I find it hard to believe that Kate and William were ‘religious watchers’ of suits. It wasn’t good enough really to make you ‘fanatical’
It’s USP that Mike had a photographic memory and Harvey was an amazing negotiator got sidelined by the relationship soap opera it turned into.

They were clearly just being polite, and Harry has added his own reality to it - making them super fans 🤣

Wheresthebeach · 17/01/2023 11:11

Mingmoo · 17/01/2023 07:24

Honestly it’s madness to insist on the hug as the single signifier of affection that counts - and there are candid and posed pictures of Charles with his arm around Harry. Harry may not have felt loved enough but that doesn’t mean he wasn’t loved and shown that love. What he wants from his family - equal status with his brother, the return of his mother, total adoration of his wife, for example - is fundamentally impossible to demand or deliver.
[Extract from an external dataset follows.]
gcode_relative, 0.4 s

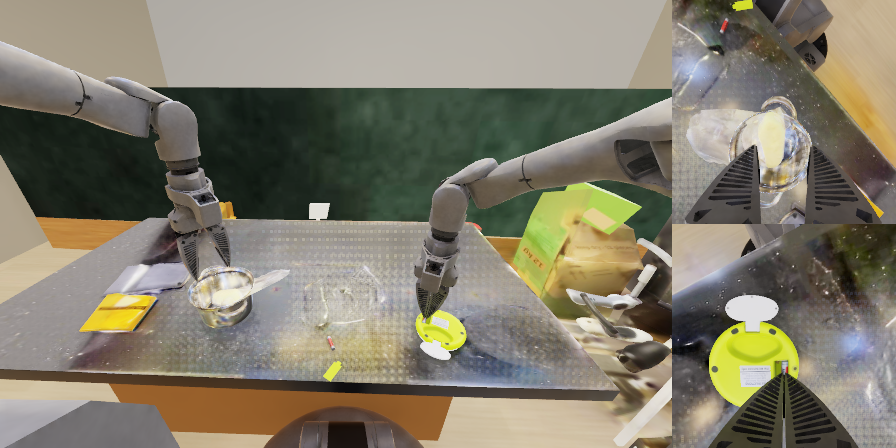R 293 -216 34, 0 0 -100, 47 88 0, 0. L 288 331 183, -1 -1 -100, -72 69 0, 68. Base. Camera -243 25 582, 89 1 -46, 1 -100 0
I’m glad he has Meghan if she fills that emotional need in him, but that doesn’t make it a reasonable or rational need.

Good points.

I do wonder what would happen if Harry stops idolising MM - its all so weird, and a bit disturbing (she's Diana reincarnated). If she 'fails' him, like his family did, maybe by putting her ambition first, he could decide she's the enemy now.

In terms of a second book, I don't know. There is a lot of derision out there after this one. And I think they've isolated themselves from the great and the good in the US as they've shared too much. How Harry is still the victim when he's admitted assaulting staff, been insulting about the physical appearance of staff, acknowledged staff crying, and shared the most intimate information about his brother and father baffles me.

I'm sure Charles wants Harry to shut up so as to not overshadow the Coronation but I don't see how that's going to work. There is nothing they can do to stop him, as I think he's in a spiral, and talking to him just gives him more info to share and feel aggrieved over. I feel for them, but I think grey rock until he stops is the only way.